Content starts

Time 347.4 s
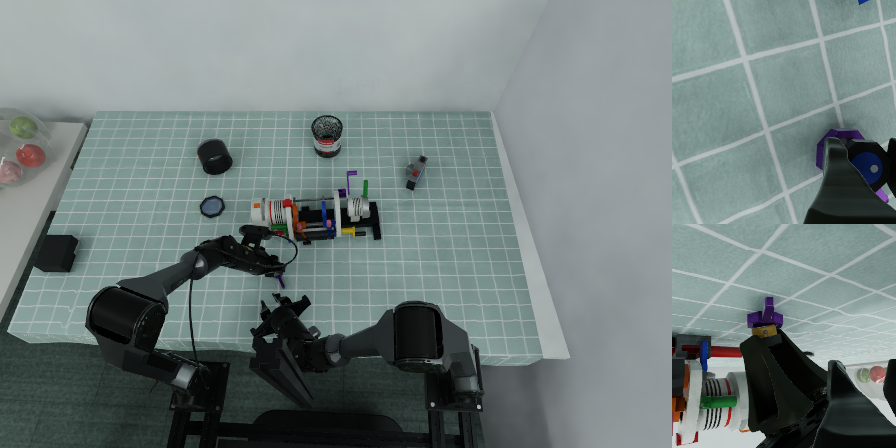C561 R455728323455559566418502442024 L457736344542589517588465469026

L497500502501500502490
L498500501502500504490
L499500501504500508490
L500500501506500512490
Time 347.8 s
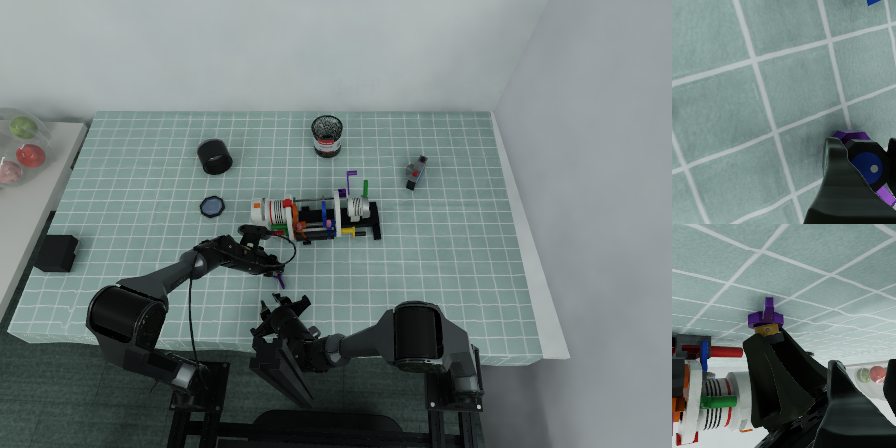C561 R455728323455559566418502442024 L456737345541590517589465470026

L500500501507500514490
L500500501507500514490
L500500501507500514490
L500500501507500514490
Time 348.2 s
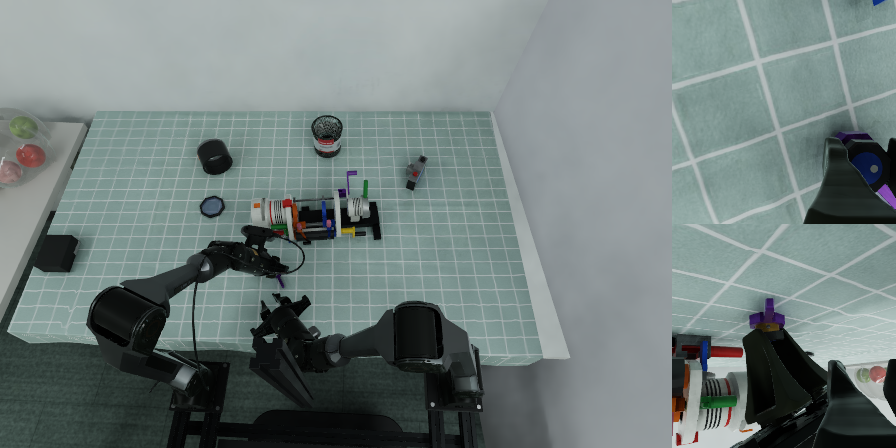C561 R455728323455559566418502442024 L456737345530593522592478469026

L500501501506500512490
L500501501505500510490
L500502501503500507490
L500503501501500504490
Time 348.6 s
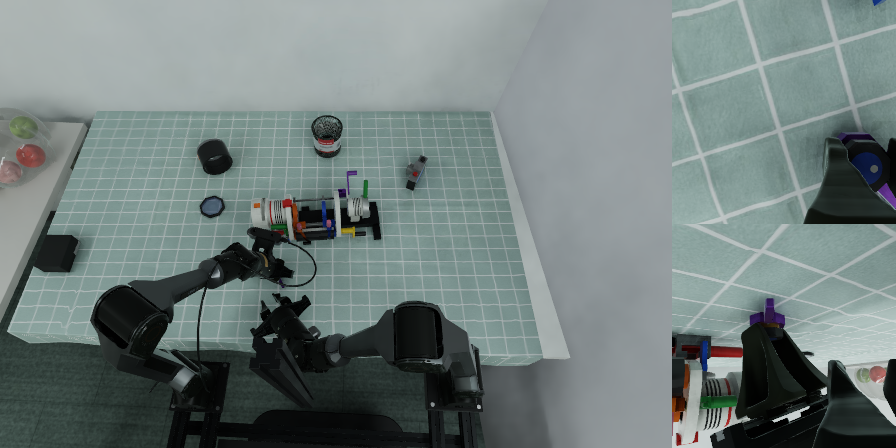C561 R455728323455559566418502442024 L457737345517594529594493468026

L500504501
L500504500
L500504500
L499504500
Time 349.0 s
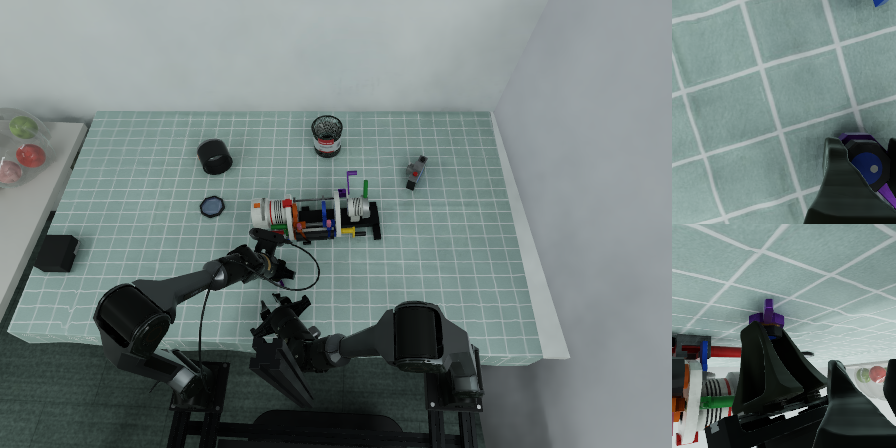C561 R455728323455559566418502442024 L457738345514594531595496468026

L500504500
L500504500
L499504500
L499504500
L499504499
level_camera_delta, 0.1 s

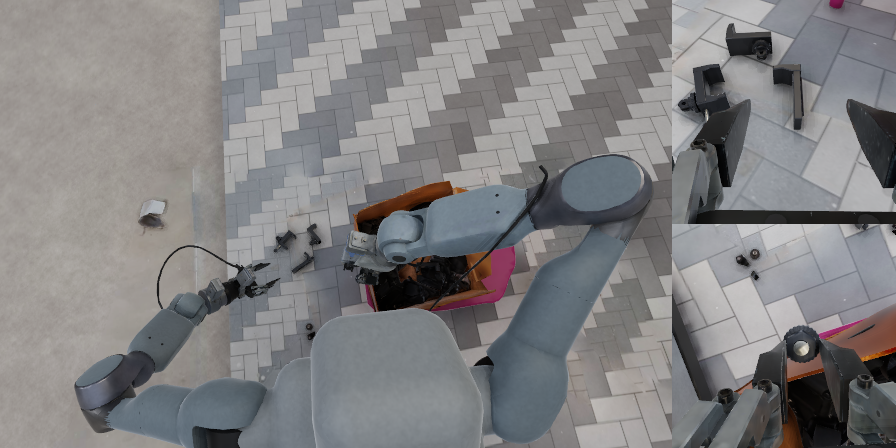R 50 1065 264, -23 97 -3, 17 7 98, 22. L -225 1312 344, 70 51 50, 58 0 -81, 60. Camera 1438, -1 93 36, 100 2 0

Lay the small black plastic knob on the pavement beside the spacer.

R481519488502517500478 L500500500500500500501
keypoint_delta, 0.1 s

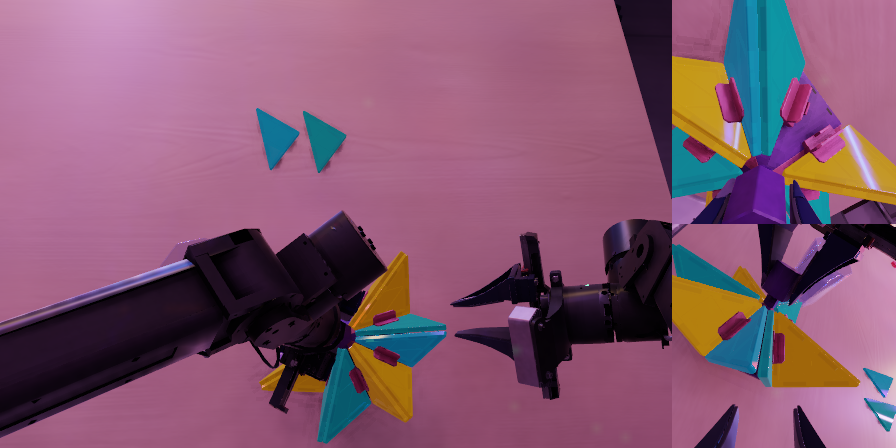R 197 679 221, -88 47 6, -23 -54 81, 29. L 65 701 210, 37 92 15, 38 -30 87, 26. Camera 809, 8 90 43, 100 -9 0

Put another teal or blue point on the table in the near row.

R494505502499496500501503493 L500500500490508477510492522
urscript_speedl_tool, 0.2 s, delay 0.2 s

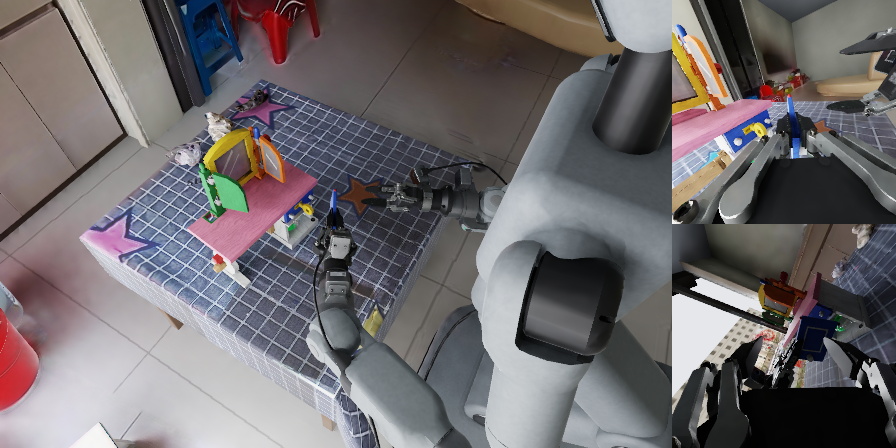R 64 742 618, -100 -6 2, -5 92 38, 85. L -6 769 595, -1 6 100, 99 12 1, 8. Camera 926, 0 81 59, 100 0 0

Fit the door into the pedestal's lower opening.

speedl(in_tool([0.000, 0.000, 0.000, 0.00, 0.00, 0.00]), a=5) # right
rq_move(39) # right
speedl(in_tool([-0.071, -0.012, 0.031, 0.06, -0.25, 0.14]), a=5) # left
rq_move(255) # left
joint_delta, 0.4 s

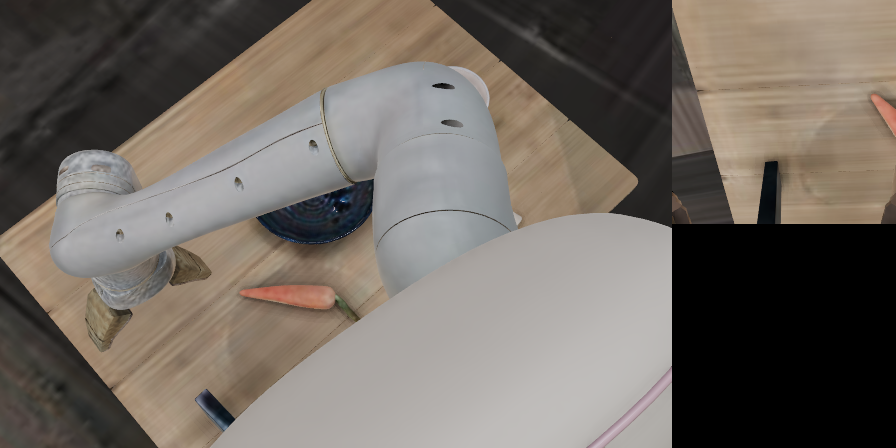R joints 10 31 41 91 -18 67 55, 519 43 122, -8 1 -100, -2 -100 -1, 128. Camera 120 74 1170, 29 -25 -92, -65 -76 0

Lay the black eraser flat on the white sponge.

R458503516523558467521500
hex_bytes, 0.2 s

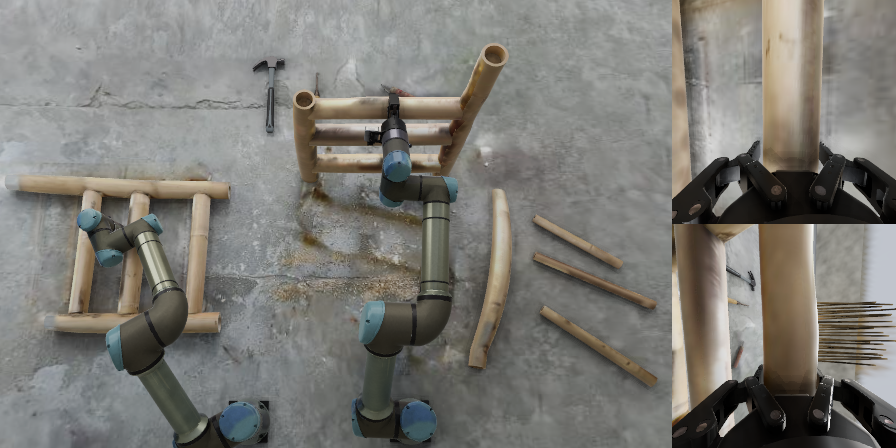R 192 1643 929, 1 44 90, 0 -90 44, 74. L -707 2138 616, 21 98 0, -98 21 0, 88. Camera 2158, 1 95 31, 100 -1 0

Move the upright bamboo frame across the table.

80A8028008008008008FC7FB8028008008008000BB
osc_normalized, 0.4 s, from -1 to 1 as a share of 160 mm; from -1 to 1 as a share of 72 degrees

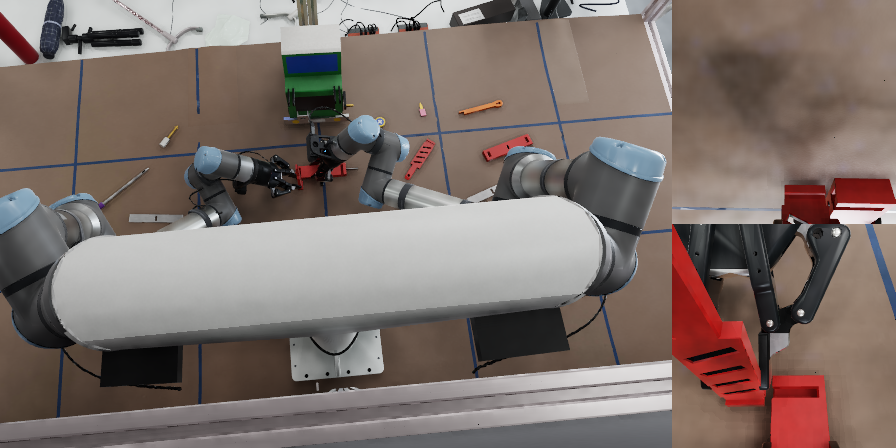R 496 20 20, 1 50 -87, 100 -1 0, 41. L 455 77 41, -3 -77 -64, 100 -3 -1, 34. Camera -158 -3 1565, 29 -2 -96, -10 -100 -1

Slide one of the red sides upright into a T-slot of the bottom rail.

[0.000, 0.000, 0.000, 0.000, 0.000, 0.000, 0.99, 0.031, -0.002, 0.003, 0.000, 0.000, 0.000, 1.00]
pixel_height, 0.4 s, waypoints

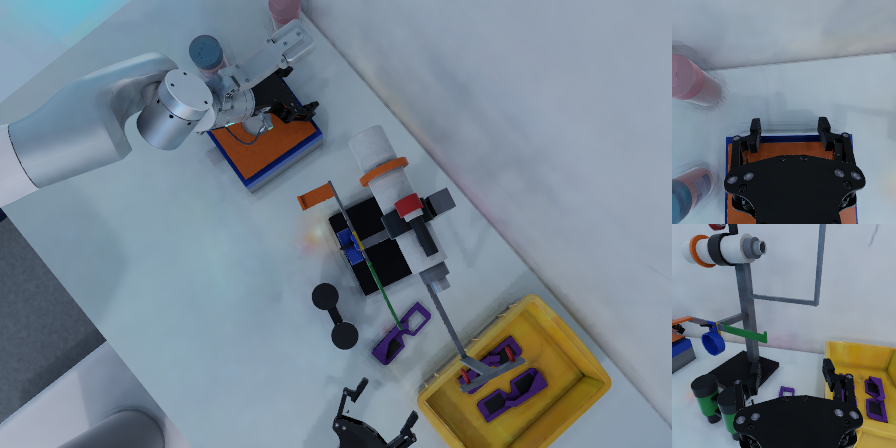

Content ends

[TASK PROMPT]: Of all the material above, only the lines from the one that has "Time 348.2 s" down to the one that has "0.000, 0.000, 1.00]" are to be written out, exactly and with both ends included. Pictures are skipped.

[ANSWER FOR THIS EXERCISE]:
Time 348.2 s
C561 R455728323455559566418502442024 L456737345530593522592478469026

L500501501506500512490
L500501501505500510490
L500502501503500507490
L500503501501500504490
Time 348.6 s
C561 R455728323455559566418502442024 L457737345517594529594493468026

L500504501
L500504500
L500504500
L499504500
Time 349.0 s
C561 R455728323455559566418502442024 L457738345514594531595496468026

L500504500
L500504500
L499504500
L499504500
L499504499
level_camera_delta, 0.1 s

R 50 1065 264, -23 97 -3, 17 7 98, 22. L -225 1312 344, 70 51 50, 58 0 -81, 60. Camera 1438, -1 93 36, 100 2 0

Lay the small black plastic knob on the pavement beside the spacer.

R481519488502517500478 L500500500500500500501
keypoint_delta, 0.1 s

R 197 679 221, -88 47 6, -23 -54 81, 29. L 65 701 210, 37 92 15, 38 -30 87, 26. Camera 809, 8 90 43, 100 -9 0

Put another teal or blue point on the table in the near row.

R494505502499496500501503493 L500500500490508477510492522
urscript_speedl_tool, 0.2 s, delay 0.2 s

R 64 742 618, -100 -6 2, -5 92 38, 85. L -6 769 595, -1 6 100, 99 12 1, 8. Camera 926, 0 81 59, 100 0 0

Fit the door into the pedestal's lower opening.

speedl(in_tool([0.000, 0.000, 0.000, 0.00, 0.00, 0.00]), a=5) # right
rq_move(39) # right
speedl(in_tool([-0.071, -0.012, 0.031, 0.06, -0.25, 0.14]), a=5) # left
rq_move(255) # left
joint_delta, 0.4 s

R joints 10 31 41 91 -18 67 55, 519 43 122, -8 1 -100, -2 -100 -1, 128. Camera 120 74 1170, 29 -25 -92, -65 -76 0

Lay the black eraser flat on the white sponge.

R458503516523558467521500
hex_bytes, 0.2 s

R 192 1643 929, 1 44 90, 0 -90 44, 74. L -707 2138 616, 21 98 0, -98 21 0, 88. Camera 2158, 1 95 31, 100 -1 0

Move the upright bamboo frame across the table.

80A8028008008008008FC7FB8028008008008000BB
osc_normalized, 0.4 s, from -1 to 1 as a share of 160 mm; from -1 to 1 as a share of 72 degrees

R 496 20 20, 1 50 -87, 100 -1 0, 41. L 455 77 41, -3 -77 -64, 100 -3 -1, 34. Camera -158 -3 1565, 29 -2 -96, -10 -100 -1

Slide one of the red sides upright into a T-slot of the bottom rail.

[0.000, 0.000, 0.000, 0.000, 0.000, 0.000, 0.99, 0.031, -0.002, 0.003, 0.000, 0.000, 0.000, 1.00]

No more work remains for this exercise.